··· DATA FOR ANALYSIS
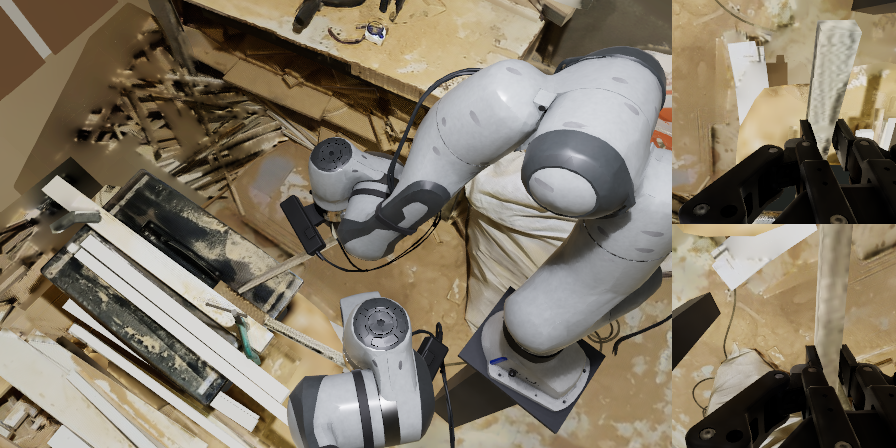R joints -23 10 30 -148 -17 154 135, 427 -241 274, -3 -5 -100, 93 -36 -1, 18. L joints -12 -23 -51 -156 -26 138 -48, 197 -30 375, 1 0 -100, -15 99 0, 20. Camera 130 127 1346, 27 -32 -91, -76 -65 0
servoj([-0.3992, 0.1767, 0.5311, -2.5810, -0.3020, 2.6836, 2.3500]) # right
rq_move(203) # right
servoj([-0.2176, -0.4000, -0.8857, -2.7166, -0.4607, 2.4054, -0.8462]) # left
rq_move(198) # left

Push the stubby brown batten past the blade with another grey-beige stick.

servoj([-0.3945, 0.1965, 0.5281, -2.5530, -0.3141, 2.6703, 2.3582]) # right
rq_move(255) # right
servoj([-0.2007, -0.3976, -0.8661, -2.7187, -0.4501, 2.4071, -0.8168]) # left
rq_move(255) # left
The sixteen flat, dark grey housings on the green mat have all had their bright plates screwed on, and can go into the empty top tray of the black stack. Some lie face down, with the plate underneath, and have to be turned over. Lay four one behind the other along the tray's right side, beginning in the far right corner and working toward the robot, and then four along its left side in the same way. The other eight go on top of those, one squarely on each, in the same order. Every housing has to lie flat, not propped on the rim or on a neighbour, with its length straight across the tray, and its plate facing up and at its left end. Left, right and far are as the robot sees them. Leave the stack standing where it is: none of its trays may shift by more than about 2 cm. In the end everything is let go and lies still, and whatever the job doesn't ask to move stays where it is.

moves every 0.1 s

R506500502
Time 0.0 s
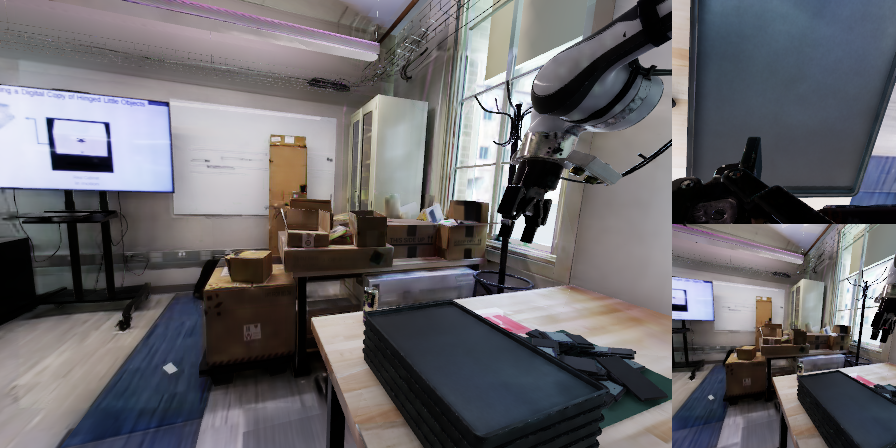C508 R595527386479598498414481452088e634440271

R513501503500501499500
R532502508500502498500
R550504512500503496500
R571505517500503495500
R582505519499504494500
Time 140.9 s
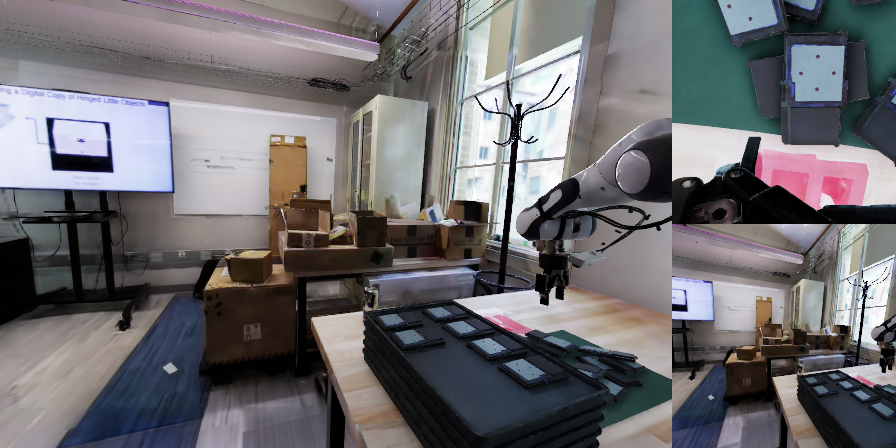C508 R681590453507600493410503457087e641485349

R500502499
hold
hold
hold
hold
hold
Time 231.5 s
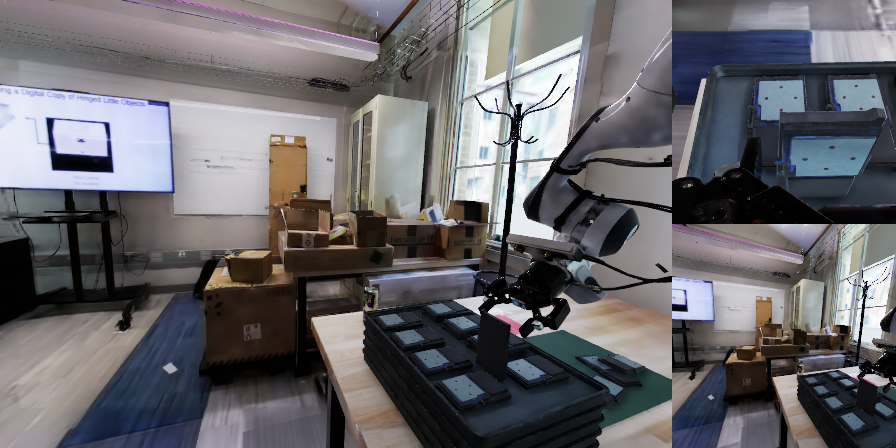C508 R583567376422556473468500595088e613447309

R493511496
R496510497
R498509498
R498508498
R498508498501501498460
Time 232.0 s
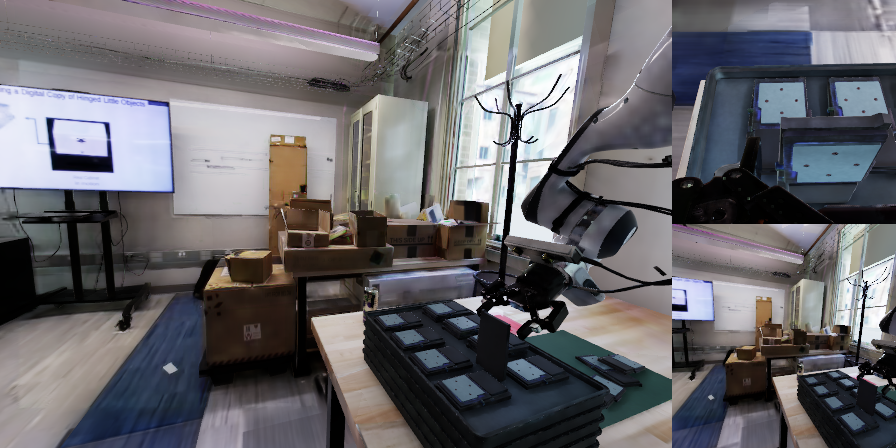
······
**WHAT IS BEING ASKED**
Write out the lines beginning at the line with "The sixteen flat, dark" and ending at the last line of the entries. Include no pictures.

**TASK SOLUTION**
The sixteen flat, dark grey housings on the green mat have all had their bright plates screwed on, and can go into the empty top tray of the black stack. Some lie face down, with the plate underneath, and have to be turned over. Lay four one behind the other along the tray's right side, beginning in the far right corner and working toward the robot, and then four along its left side in the same way. The other eight go on top of those, one squarely on each, in the same order. Every housing has to lie flat, not propped on the rim or on a neighbour, with its length straight across the tray, and its plate facing up and at its left end. Left, right and far are as the robot sees them. Leave the stack standing where it is: none of its trays may shift by more than about 2 cm. In the end everything is let go and lies still, and whatever the job doesn't ask to move stays where it is.

moves every 0.1 s

R506500502
Time 0.0 s
C508 R595527386479598498414481452088e634440271

R513501503500501499500
R532502508500502498500
R550504512500503496500
R571505517500503495500
R582505519499504494500
Time 140.9 s
C508 R681590453507600493410503457087e641485349

R500502499
hold
hold
hold
hold
hold
Time 231.5 s
C508 R583567376422556473468500595088e613447309

R493511496
R496510497
R498509498
R498508498
R498508498501501498460
Time 232.0 s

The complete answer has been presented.